A Most Remarkable Creature – Review

Jonathan Meiburg. A Most Remarkable Creature. Knopf, 2021.

A Most Remarkable Creature is another new book about a special group of birds, in this case, the caracaras. Caracaras are predators found in Latin America. In the United States they are normally only found in Texas and Florida, although there are some indications their range may be expanding northward.

While there are a number of species in this family, much of the book is taken up with perhaps the most distinctive or remarkable member of this group, the Striated Caracara. This species is found at the southern end of South America and on the islands to its south, notably the Falklands.

Here we discover two things that distinguish caracaras from nearly all other species of predatory birds, be they hawks, kites, owls, or falcons. They are social. Not just that they flock together as we sometimes see vultures because they have found a bounty of food. They interact with each other and with other creatures in their environment.

They observe and learn new things. They also are generalists when it comes to food. They hunt as other hawks do. They eat carrion as do vultures. They also eat other things that provide nutrition. One species of caracara specializes in wasp larvae—it was long a mystery how they could raid a wasp nest and not get stung. If a human had tried to dislodge a five-foot wasp nest, he probably would have died from the stings unless he were dressed like a beekeeper.

We also learn a lot about William H. Hudson, a writer from the early twentieth century who was one of the first to admire caracaras rather than find them repellent. He is best known today for a couple of novels including Green Mansions. I have never read that novel, but I recall my father owning a copy of it when I was a boy. It is set in South America, where Hudson grew up and observed the wildlife there.

If anyone has been to South America, one may notice that there are no crows there. Indeed, the only South American jays are rarely seen jungle birds. In the cities forests, plains, and beaches of South America, the Black Vulture and Caracara fill the crows’ niche. In Brazil or Argentina, for example, one sees vultures and caracaras picking through garbage and roadkill not far from people .
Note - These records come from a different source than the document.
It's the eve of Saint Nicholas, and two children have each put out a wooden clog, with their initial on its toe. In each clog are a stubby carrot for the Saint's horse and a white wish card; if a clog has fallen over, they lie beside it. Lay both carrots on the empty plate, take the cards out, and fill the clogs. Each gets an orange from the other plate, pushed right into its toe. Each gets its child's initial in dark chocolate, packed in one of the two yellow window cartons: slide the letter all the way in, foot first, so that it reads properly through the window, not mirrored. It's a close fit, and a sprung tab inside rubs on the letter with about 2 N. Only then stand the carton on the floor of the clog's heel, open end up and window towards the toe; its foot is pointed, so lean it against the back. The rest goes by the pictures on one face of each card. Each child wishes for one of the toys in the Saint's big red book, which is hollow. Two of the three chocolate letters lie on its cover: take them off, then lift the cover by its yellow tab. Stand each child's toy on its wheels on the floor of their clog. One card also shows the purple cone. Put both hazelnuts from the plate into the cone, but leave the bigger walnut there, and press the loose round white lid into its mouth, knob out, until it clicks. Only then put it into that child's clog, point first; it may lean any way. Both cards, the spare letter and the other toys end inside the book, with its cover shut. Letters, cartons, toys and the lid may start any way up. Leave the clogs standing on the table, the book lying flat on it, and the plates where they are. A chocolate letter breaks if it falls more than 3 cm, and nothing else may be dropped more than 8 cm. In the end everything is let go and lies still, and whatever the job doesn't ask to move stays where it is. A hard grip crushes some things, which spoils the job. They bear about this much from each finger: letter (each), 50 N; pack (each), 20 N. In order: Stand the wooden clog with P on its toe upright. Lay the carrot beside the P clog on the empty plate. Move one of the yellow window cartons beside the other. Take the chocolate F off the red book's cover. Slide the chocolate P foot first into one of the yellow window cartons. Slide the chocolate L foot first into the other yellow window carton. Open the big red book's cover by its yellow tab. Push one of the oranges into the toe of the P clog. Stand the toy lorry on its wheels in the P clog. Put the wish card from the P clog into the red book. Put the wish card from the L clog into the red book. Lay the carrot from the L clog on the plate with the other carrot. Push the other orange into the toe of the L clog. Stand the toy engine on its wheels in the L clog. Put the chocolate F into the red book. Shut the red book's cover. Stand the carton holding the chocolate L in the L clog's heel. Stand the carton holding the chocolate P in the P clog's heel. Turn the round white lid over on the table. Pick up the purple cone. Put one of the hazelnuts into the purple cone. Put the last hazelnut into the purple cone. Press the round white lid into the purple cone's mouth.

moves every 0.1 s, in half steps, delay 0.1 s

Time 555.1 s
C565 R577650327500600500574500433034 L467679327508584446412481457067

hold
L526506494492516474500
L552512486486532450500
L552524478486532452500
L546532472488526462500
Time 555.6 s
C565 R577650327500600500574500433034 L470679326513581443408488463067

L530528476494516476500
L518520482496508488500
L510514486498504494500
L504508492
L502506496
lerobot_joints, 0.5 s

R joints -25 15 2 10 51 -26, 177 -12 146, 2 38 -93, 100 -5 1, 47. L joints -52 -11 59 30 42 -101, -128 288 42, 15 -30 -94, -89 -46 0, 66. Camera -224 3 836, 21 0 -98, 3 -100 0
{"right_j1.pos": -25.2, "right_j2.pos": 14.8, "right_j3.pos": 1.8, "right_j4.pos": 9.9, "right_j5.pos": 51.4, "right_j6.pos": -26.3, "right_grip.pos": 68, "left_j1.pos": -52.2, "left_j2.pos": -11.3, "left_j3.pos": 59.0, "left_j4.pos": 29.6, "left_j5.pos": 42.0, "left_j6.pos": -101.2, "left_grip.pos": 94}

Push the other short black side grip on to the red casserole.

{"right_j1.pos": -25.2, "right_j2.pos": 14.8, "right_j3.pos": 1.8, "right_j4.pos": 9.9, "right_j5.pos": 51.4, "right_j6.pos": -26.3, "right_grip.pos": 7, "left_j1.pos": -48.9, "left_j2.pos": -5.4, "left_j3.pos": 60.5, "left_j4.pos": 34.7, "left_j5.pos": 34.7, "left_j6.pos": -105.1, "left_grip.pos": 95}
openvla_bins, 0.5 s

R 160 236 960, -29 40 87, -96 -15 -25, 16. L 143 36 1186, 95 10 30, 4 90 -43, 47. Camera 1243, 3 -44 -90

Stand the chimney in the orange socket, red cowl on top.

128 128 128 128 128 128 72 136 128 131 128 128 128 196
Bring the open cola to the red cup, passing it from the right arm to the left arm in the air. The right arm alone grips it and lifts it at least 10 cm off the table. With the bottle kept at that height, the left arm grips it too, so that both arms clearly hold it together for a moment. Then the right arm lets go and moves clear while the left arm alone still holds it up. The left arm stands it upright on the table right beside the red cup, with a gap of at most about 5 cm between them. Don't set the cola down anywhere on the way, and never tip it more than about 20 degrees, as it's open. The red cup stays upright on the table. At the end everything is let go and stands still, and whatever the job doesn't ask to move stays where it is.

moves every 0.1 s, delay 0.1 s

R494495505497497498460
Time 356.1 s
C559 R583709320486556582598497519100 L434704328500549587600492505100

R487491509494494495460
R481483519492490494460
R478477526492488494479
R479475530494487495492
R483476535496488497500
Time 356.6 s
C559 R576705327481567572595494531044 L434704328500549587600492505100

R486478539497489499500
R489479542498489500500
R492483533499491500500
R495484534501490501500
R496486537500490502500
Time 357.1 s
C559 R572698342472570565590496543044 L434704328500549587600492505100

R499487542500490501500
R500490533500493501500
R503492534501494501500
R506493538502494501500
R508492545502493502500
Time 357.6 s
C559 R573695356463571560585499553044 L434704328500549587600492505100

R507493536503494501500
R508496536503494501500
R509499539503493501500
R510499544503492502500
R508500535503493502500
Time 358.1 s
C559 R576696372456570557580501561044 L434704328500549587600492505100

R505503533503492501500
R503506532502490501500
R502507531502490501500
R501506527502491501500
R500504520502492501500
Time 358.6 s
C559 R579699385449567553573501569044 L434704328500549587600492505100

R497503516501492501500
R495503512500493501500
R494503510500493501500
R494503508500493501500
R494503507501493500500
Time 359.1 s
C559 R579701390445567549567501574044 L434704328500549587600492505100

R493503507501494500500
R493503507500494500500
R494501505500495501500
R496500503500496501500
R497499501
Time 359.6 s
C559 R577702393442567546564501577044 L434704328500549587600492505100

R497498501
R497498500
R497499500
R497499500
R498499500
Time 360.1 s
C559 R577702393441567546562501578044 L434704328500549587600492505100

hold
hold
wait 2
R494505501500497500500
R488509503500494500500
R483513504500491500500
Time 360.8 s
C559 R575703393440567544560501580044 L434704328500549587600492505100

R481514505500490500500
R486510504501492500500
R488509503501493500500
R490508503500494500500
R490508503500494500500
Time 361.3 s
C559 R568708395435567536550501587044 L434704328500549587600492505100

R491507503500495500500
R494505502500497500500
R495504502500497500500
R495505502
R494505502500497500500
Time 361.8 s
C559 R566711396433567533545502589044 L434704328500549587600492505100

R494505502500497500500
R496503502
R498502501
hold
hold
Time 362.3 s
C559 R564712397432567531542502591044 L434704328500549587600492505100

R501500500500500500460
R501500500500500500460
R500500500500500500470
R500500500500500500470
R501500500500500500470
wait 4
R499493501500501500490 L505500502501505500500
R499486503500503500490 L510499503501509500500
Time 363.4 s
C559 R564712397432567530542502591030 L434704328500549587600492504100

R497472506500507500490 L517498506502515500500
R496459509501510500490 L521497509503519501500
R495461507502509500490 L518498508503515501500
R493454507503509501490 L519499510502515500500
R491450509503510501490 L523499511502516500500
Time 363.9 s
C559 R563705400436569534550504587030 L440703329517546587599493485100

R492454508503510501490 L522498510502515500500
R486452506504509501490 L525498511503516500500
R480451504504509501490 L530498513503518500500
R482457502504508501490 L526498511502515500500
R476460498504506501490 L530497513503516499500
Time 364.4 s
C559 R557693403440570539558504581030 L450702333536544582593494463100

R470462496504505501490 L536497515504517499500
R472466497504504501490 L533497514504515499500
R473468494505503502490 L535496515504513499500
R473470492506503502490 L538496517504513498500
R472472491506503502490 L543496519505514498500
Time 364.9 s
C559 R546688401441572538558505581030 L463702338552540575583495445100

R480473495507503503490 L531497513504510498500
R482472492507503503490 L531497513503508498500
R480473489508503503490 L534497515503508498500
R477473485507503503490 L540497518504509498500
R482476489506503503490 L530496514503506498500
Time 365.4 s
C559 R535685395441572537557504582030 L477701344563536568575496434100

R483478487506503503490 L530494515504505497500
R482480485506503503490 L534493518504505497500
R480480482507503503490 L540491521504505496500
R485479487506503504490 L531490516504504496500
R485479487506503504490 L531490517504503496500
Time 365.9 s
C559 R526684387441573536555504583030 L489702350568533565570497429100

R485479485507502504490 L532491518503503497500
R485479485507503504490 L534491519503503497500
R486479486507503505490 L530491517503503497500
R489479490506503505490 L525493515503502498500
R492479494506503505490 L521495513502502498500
While a portion of Meiburg’s book includes some evolutionary speculation as to why this is so, most of it simply describes some of the fascinating behavior of caracaras. He tells, for example, how a couple of the smaller, uninhabited Falkland Islands were purchased by a British millionaire who had an aviary in England that included a Striated Caracara. Now they are a wildlife preserve, not only for these hawks but for many seabirds, penguins, seals, and even a few Peregrine Falcons.

After reading this book, one comes away thinking that these birds may be among some of the most intelligent birds on the planet. The only bird that the author thinks might compete for the title is the African Grey Parrot. Most predatory birds specialize in habitat, food, hunting style, or some combination. Many of the caracara species are generalists, though different species tend to be found in varying habitats. Sometimes they hunt, sometimes they scavenge, and most of them are simply curious.

We are introduced to the Striated Caracara from the story of a British falconer who obtained one. Usually falcons and hawks are not really “trained,” they simply are taught to rely on a human trainer for obtaining food, even if it is hunting in the instinctive manner of the species. The first thing that happened with the caracara was that the bird stole the falconer’s keyring! It was clowning around. Perhaps a tamed crow or parrot might do something similar, but here was a new hawk with a stranger. We know right away that this kind of bird is going to be different.

This, along with with the writing of Hudson and a visit to the Falklands, got the author interested in these unique birds. We are taken from the Falklands to islands in Drake’s Passage, Argentina, Guiana, and even Florida to discover these avian characters. If nothing else, A Most Remarkable Creature should give most of us a new appreciation for a type of bird that is often overlooked, not to mention author Hudson, also mostly overlooked these days.